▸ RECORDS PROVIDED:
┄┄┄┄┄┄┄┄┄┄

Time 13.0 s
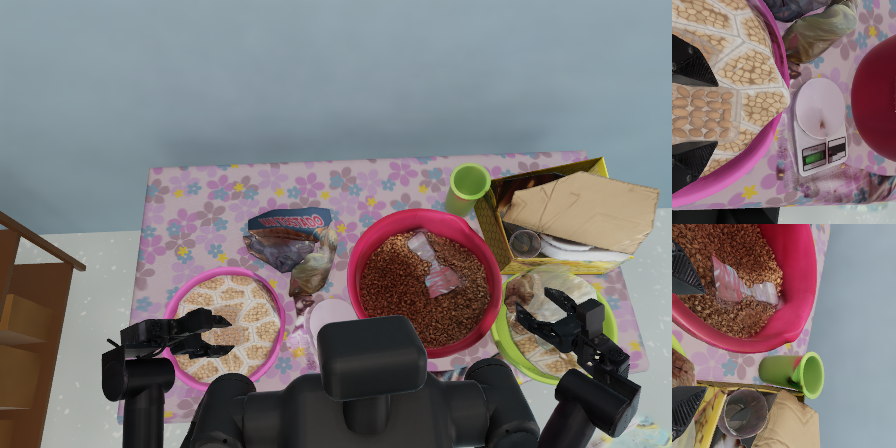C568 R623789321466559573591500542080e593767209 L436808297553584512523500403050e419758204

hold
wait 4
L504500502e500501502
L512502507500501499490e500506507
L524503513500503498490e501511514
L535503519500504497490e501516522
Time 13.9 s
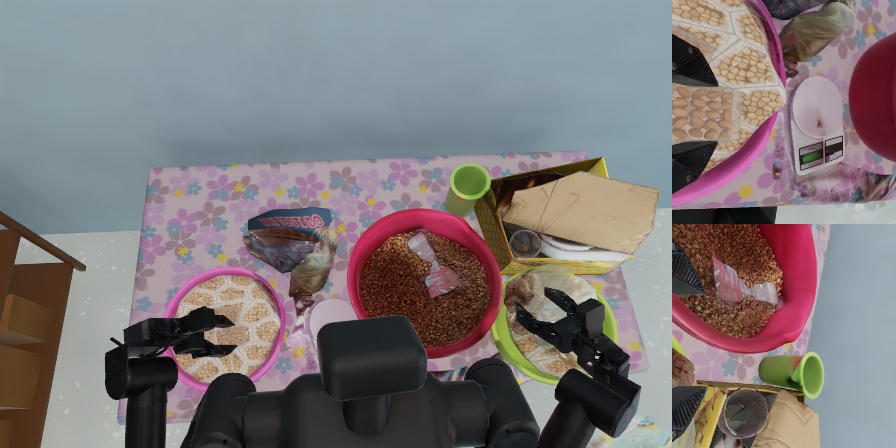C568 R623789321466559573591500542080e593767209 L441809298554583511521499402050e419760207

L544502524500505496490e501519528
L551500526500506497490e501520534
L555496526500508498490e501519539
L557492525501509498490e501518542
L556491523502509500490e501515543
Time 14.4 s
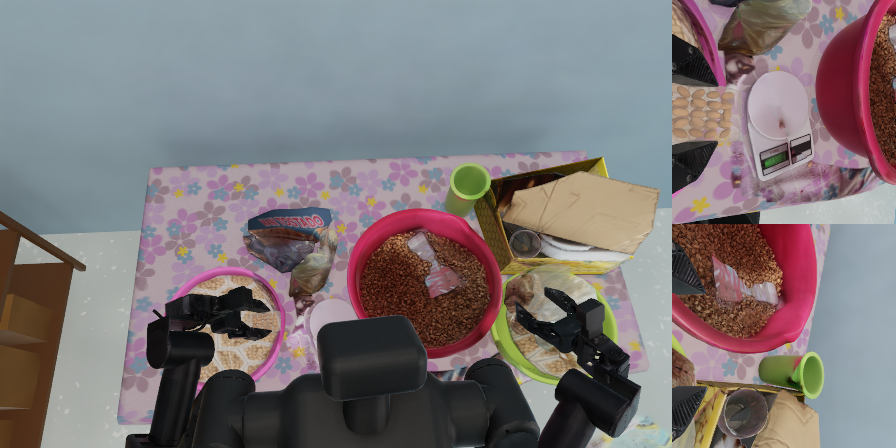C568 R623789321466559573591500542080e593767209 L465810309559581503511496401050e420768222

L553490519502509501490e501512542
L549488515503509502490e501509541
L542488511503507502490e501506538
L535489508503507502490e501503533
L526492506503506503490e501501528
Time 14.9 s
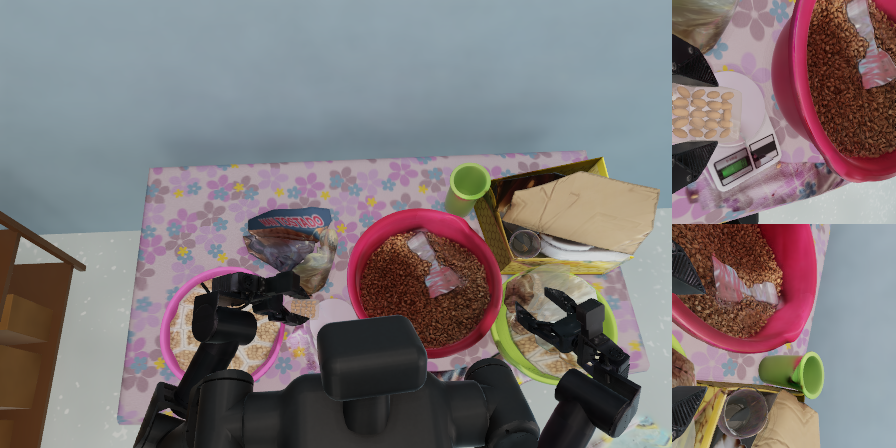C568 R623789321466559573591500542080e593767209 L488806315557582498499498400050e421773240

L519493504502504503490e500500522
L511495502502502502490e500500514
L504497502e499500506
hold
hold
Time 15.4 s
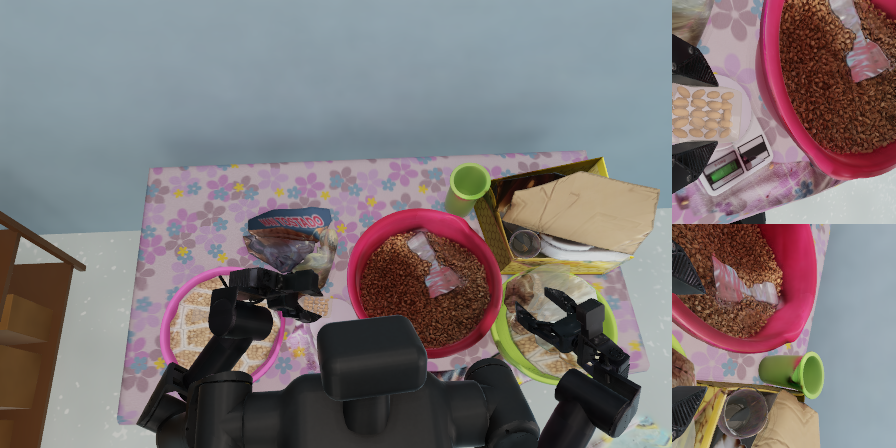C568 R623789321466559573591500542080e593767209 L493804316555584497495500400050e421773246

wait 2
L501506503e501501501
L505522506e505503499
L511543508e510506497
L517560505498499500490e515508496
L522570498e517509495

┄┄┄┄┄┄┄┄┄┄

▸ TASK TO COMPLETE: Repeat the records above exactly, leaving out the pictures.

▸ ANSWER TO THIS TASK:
Time 13.0 s
C568 R623789321466559573591500542080e593767209 L436808297553584512523500403050e419758204

hold
wait 4
L504500502e500501502
L512502507500501499490e500506507
L524503513500503498490e501511514
L535503519500504497490e501516522
Time 13.9 s
C568 R623789321466559573591500542080e593767209 L441809298554583511521499402050e419760207

L544502524500505496490e501519528
L551500526500506497490e501520534
L555496526500508498490e501519539
L557492525501509498490e501518542
L556491523502509500490e501515543
Time 14.4 s
C568 R623789321466559573591500542080e593767209 L465810309559581503511496401050e420768222

L553490519502509501490e501512542
L549488515503509502490e501509541
L542488511503507502490e501506538
L535489508503507502490e501503533
L526492506503506503490e501501528
Time 14.9 s
C568 R623789321466559573591500542080e593767209 L488806315557582498499498400050e421773240

L519493504502504503490e500500522
L511495502502502502490e500500514
L504497502e499500506
hold
hold
Time 15.4 s
C568 R623789321466559573591500542080e593767209 L493804316555584497495500400050e421773246

wait 2
L501506503e501501501
L505522506e505503499
L511543508e510506497
L517560505498499500490e515508496
L522570498e517509495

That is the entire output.